厳しい練習の積み重ねで、身体で覚えたことは卒業後どんな壁に直面しても乗り越える力になるんです!

現在、私は縁あって地元の中学校の陸上部の指導にあたっています。日頃生徒たちに言っているのは、「自分自身で考えること」と、「あきらめない気持ちを持つこと」です。「もし、自分が走っていて、後ろから相手に追いつかれてしまったとしても、あきらめずにまずは相手について行こう。離されないようについて行けば、いつか相手が嫌になる時が来る。その時に、少し前に出てみよう。そしてそれを最低3回やってみようじゃないか。それでも負けたら相手が強いんだ」と言い聞かせているんです。彼らの努力で、今年の地区の大会では4位になり、創部以来初めて県大会に出場することができました。彼らは“自分で考えることの大切さ”と“絶対あきらめないことの大切さ”を身体で覚えることができたのです。彼らはきっと、高校生になったときもその経験を活かすことができるでしょう。
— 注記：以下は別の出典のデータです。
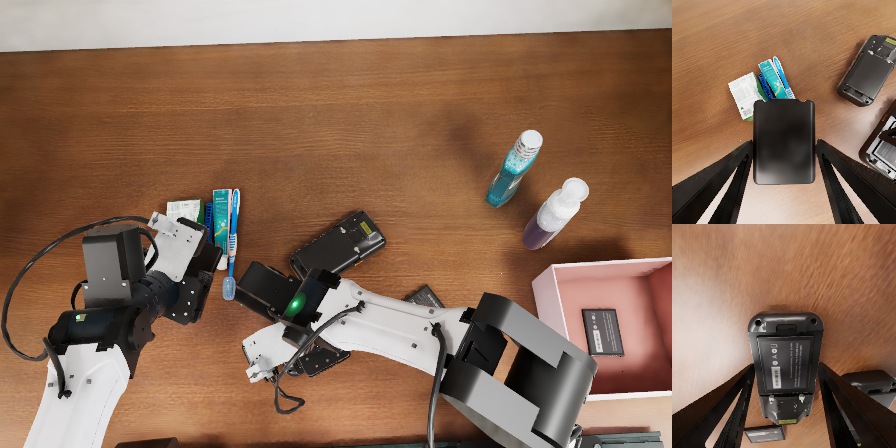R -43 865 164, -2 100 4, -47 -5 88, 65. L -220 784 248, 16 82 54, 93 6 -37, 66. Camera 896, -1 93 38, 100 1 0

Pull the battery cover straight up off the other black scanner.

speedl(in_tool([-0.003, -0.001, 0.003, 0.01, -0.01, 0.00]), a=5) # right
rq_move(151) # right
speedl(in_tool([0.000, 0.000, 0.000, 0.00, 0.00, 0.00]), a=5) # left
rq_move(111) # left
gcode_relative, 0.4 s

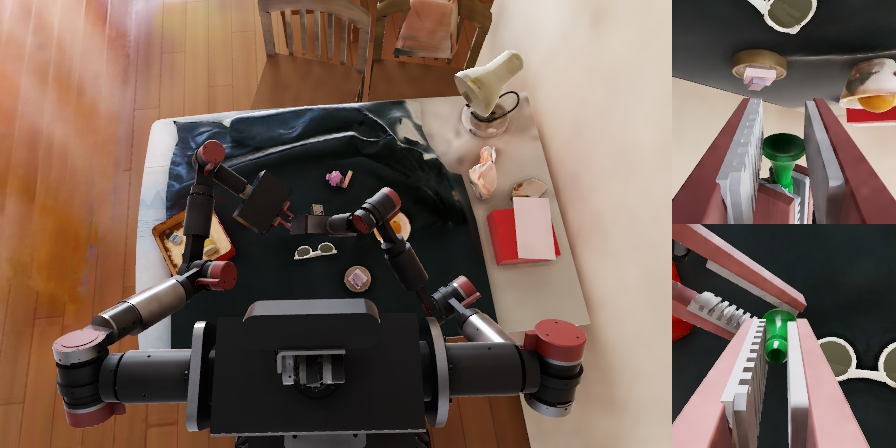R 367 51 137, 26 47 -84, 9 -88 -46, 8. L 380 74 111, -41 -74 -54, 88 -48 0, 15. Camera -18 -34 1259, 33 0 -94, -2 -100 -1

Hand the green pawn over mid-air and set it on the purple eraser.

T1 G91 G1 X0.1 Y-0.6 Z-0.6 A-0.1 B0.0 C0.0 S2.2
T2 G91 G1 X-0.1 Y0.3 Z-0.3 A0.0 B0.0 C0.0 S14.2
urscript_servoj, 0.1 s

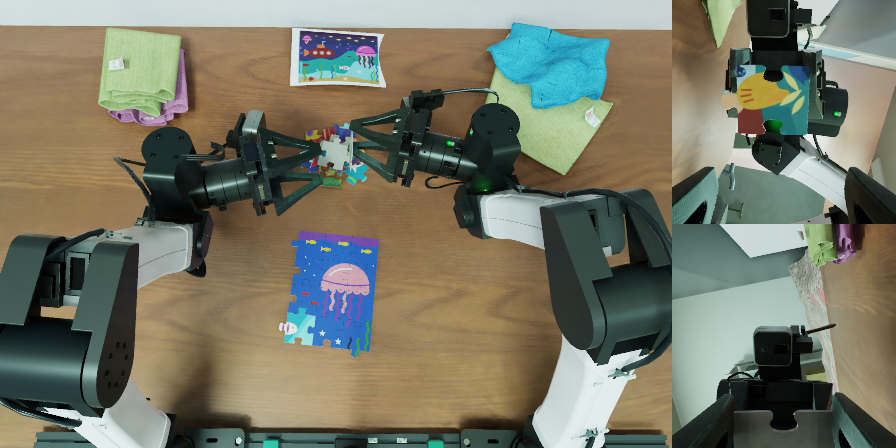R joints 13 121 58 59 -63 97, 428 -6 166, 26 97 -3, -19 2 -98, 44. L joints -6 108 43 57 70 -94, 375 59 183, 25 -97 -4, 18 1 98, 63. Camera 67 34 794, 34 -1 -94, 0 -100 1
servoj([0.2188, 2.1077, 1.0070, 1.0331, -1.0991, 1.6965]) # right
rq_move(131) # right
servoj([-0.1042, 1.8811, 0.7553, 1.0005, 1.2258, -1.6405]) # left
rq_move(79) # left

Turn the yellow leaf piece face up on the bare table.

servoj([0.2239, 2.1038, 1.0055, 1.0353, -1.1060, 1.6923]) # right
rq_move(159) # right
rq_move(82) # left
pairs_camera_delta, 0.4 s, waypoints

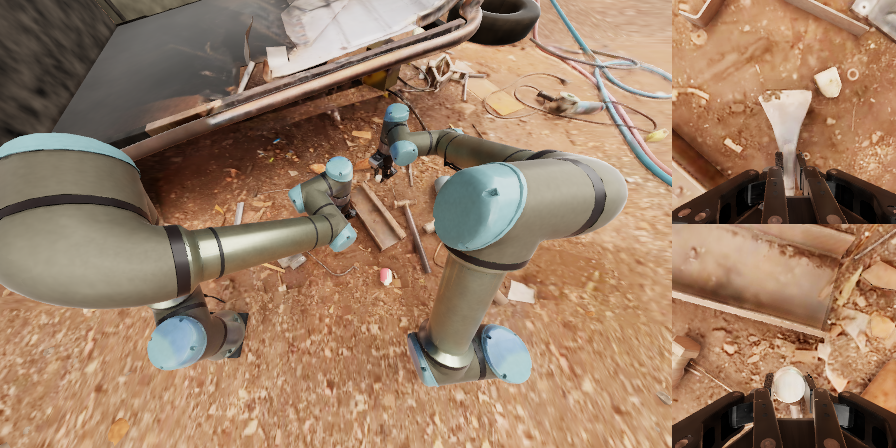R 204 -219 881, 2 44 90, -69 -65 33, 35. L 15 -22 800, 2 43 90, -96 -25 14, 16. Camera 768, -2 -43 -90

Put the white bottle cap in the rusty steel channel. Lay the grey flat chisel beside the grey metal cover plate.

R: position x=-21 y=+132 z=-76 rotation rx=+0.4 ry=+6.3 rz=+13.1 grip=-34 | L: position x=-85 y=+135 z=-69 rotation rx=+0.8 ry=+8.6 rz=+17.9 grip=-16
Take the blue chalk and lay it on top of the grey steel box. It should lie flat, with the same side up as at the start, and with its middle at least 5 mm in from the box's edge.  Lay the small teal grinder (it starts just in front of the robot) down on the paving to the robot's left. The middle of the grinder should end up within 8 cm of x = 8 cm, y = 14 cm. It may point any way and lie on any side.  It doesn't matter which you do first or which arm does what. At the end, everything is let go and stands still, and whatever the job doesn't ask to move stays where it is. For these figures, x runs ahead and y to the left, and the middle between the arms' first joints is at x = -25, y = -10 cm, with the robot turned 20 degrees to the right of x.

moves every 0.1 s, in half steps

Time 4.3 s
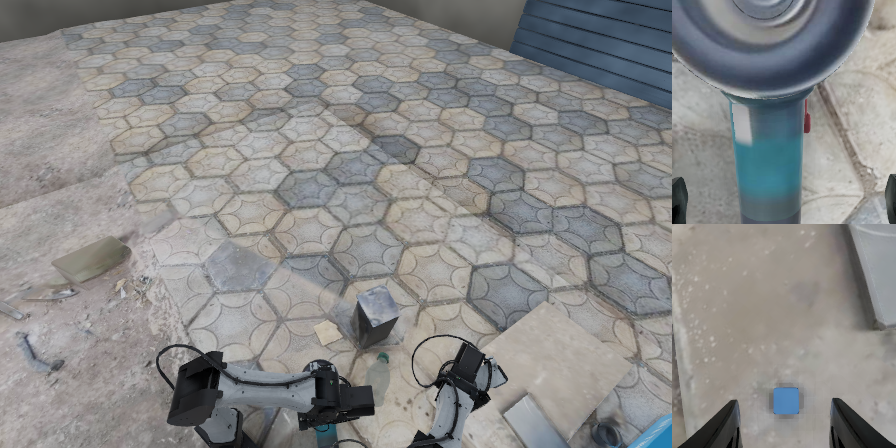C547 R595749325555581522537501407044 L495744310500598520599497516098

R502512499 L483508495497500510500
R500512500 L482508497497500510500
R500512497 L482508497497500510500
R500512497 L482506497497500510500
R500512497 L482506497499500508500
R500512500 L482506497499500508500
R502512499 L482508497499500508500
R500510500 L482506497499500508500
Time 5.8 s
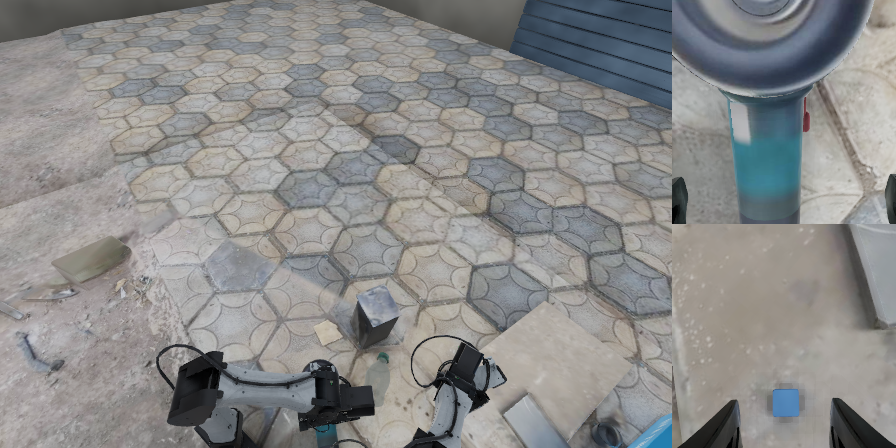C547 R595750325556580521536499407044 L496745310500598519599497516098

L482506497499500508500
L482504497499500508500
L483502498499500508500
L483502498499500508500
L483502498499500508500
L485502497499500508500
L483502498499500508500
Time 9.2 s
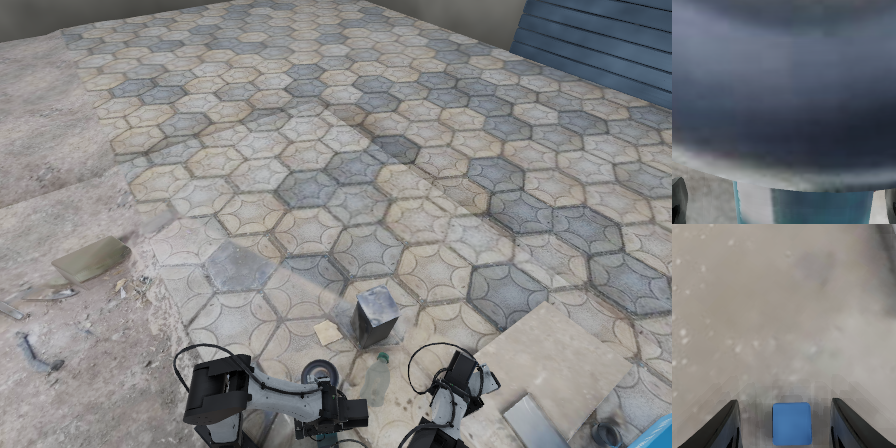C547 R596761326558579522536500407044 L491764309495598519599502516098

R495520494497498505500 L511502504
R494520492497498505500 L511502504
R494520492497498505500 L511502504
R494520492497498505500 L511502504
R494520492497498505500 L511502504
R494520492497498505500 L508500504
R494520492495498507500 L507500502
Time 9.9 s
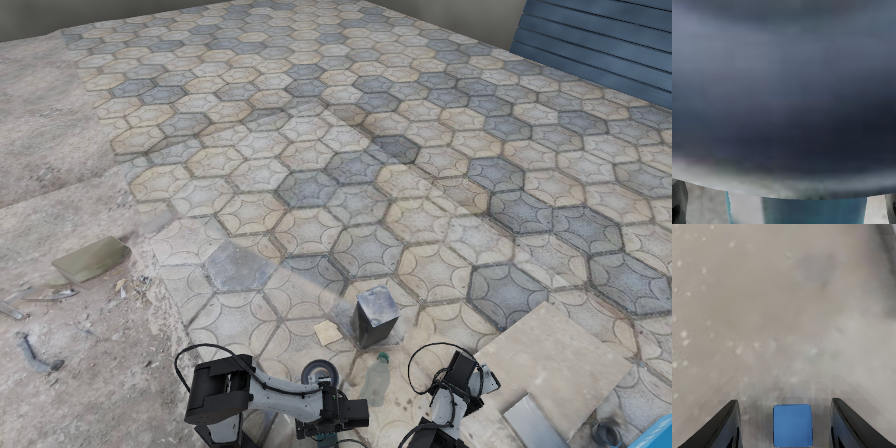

それと同じことが大学生にも言えると思います。私が大学4年生の時の箱根駅伝の予選会では、16秒差で他校を退け出場権を手にすることができました。16秒差ということは、一人あたりに換算するとわずか1.6秒の差ということになります。勝負の厳しさとはまさにそこなんだと思います。日々の練習の中でも、必ず自分で考えること。そしてレースで競り合いになったとき、絶対あきらめない気持ちを持つこと。そうすれば、必ず結果はついてきます。特に箱根駅伝は周囲に与える影響が大きい。選手の皆さんにはそうした気持ちを前面に表して人に感動を与える走りをしてほしいと思います。

※役職・文章等は取材当時の内容となります。